AI-Driven EHR Architectures for Safer, Smarter Clinical Handoff Systems
Keywords:
Clinical handoff; Electronic Health Records; Artificial Intelligence; Event-driven Architecture; SBAR AutomationAbstract
Clinical handoff failures remain a leading source of preventable adverse events in acute healthcare, with communication breakdown at care transitions implicated in approximately 80% of serious sentinel events. Despite widespread adoption of structured protocols such as SBAR and the near-universal implementation of electronic health records (EHRs), handoff-related omission rates remain as high as 34.2% post-EHR implementation, and information transmission efficiency in unstructured verbal handoffs ranges from only 55–72%. This review argues that handoff failure is fundamentally an information architecture problem, not a communication behavior problem, and that existing EHR systems, designed for longitudinal documentation rather than transition-critical intelligence, are structurally incapable of resolving it.
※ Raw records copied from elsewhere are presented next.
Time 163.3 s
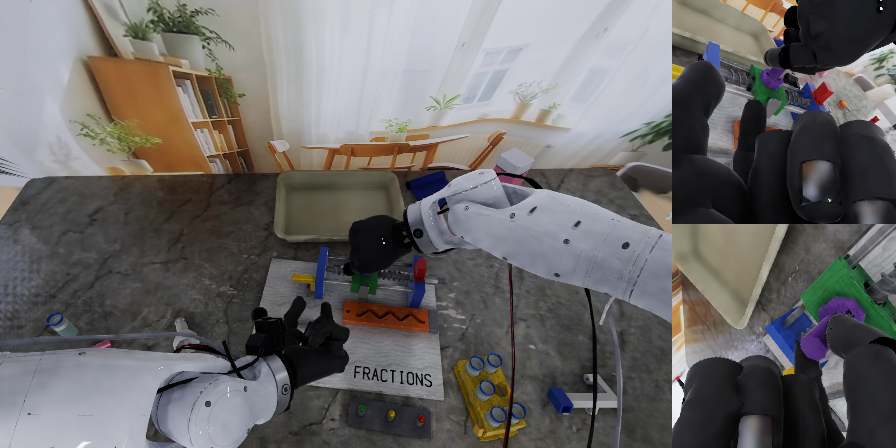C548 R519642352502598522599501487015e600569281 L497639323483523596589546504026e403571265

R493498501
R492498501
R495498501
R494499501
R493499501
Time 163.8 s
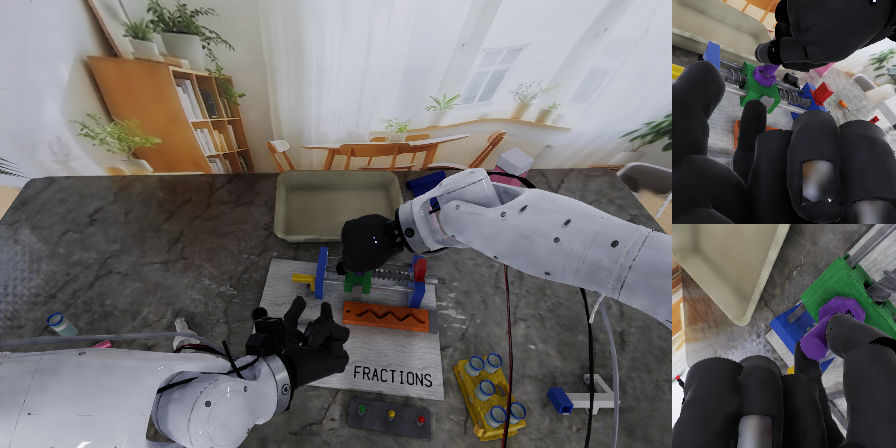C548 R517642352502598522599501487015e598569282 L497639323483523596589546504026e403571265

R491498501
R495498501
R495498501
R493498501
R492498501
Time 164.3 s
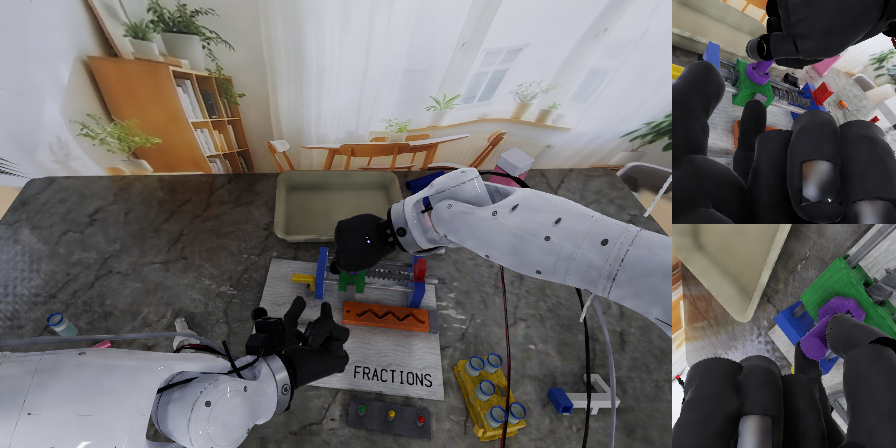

Through a synthesis of evidence across three domains, this paper establishes that transformer-based NLP models achieving F1-scores of 0.87–0.94, machine learning deterioration prediction models achieving AUROC values of 0.83–0.94, and event-driven microservices architectures processing clinical data streams at latencies of 120–340 milliseconds collectively provide the technical foundation for a deployable AI-integrated handoff system. A synthesised four-layer framework is proposed, incorporating federated learning governance, explainable AI dashboard design, and a composite handoff quality index. The framework demonstrates that structural redesign of clinical information architecture, rather than incremental protocol improvement, is the condition necessary for sustained patient safety gains at care transitions.